But this is where some insight into what men want and need, however distasteful it may be for the woman to hear, can be of value. That is why Schlessinger hit a cord with me. If my wife could have given me what Schlessinger proposes, at the time in our relationship that was similar to what you currently describe, I think we could have avoided a LOT of major fights and damage to the kids. But she couldn’t hear me.
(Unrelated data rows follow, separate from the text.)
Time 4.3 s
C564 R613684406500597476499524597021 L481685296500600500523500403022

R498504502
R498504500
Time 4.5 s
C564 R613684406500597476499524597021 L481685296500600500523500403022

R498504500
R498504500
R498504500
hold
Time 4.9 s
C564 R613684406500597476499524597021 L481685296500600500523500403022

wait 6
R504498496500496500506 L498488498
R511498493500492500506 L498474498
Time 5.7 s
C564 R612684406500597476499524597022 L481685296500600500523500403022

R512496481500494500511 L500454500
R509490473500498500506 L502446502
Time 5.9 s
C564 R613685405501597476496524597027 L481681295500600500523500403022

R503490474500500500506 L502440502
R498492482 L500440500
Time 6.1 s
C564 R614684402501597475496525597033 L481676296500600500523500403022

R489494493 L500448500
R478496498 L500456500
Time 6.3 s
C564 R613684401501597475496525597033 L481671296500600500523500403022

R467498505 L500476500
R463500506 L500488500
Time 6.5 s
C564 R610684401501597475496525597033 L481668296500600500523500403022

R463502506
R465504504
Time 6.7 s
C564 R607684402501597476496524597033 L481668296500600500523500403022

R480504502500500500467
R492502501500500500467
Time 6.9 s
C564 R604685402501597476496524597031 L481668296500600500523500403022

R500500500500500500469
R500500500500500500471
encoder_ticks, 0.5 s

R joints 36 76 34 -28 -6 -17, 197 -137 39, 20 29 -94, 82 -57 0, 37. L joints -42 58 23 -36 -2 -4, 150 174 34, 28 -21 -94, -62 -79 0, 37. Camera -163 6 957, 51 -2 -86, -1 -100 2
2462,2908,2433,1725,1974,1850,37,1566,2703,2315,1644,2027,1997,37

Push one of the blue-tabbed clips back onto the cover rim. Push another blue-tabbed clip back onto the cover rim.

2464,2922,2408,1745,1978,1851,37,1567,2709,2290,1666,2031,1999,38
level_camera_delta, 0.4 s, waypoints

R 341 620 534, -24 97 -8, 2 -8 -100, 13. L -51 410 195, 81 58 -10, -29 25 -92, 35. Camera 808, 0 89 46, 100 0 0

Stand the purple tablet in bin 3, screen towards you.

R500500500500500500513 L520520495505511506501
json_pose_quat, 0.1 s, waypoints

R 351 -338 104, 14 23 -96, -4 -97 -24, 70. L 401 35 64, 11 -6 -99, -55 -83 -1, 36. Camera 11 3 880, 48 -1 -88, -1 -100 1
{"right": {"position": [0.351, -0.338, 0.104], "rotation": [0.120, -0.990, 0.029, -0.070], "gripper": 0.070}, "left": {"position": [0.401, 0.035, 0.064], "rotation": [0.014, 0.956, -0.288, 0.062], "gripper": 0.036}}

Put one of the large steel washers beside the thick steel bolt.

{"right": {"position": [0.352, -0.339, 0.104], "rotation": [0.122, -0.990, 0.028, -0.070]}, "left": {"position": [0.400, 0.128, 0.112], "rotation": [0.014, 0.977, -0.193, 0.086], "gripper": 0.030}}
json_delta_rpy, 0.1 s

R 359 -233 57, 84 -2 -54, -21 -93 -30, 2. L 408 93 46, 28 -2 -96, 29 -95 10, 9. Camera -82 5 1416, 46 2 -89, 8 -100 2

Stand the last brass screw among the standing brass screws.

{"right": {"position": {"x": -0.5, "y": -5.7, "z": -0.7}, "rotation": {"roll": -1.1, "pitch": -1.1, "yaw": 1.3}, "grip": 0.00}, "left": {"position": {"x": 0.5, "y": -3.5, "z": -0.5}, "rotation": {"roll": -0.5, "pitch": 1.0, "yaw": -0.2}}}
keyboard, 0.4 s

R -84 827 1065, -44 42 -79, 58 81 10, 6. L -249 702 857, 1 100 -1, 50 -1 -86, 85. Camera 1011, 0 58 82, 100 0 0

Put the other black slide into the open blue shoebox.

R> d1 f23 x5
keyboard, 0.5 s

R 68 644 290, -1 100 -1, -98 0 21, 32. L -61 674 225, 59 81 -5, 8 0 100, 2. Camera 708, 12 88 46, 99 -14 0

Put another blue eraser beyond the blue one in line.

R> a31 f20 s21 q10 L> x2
Hmm... I am struggling with this. In the beginning of our R I did many of the things which I believe do come naturally to most women when they love and care for someone, I cooked nice meals for him, nurtured him, took care of him etc. Little by little he chipped away at this by rejecting my efforts, throwing a sulk because a meal that I had lovingly prepared wasn't exactly to his taste (or wasn't exactly what he fancied that evening). Threw compliments back in my face by telling me I was wrong to think that (low self-esteem?). Solicitous questions as to his state of mind when he seemed upset would cause a further outbreak of sulking, or worse *I shouldn't have to tell you*. The whole sulky attitude was I'm afraid something I was completely blind-sided by. My FOO never sulked, my first long-term partner never sulked. I was 29 when I met H, I had never met another adult who behaved the way he did. I made the mistake of assuming it was something I could fix. Gradually I gave up nurturing him, he didn't seem to want it. I figured he was an adult and didn't want to be mothered - fair enough. Our M was happy enough, we got along and the sulks didn't happen that often. Then after 9 years our S was born, H within days began acting like a spoiled brat, like a kid faced with an unwelcome younger sibling. H began accusing me of not caring for him, throwing accusations of not doing the Schlessinger stuff at me, just at the moment - as an overwhelmed new mother - when doing that stuff would have seemed like climbing Mt Everest. I was SHOCKED by his behaviour. What I needed right then was another adult, someone who could deal with the situation, pull their weight, and not expect much from me for a couple of months. When our D was born two years later, I cut him some slack, I realised that he had been thrown off balance by the new dynamic as much as I had and that maybe I had been too wrapped up in the whole thing myself to understand that it was difficult and tiring for him too. In fact I cut him a lot of slack. But that didn't work either - he still pushed and pushed my buttons until we ended up having flaming tearful rows.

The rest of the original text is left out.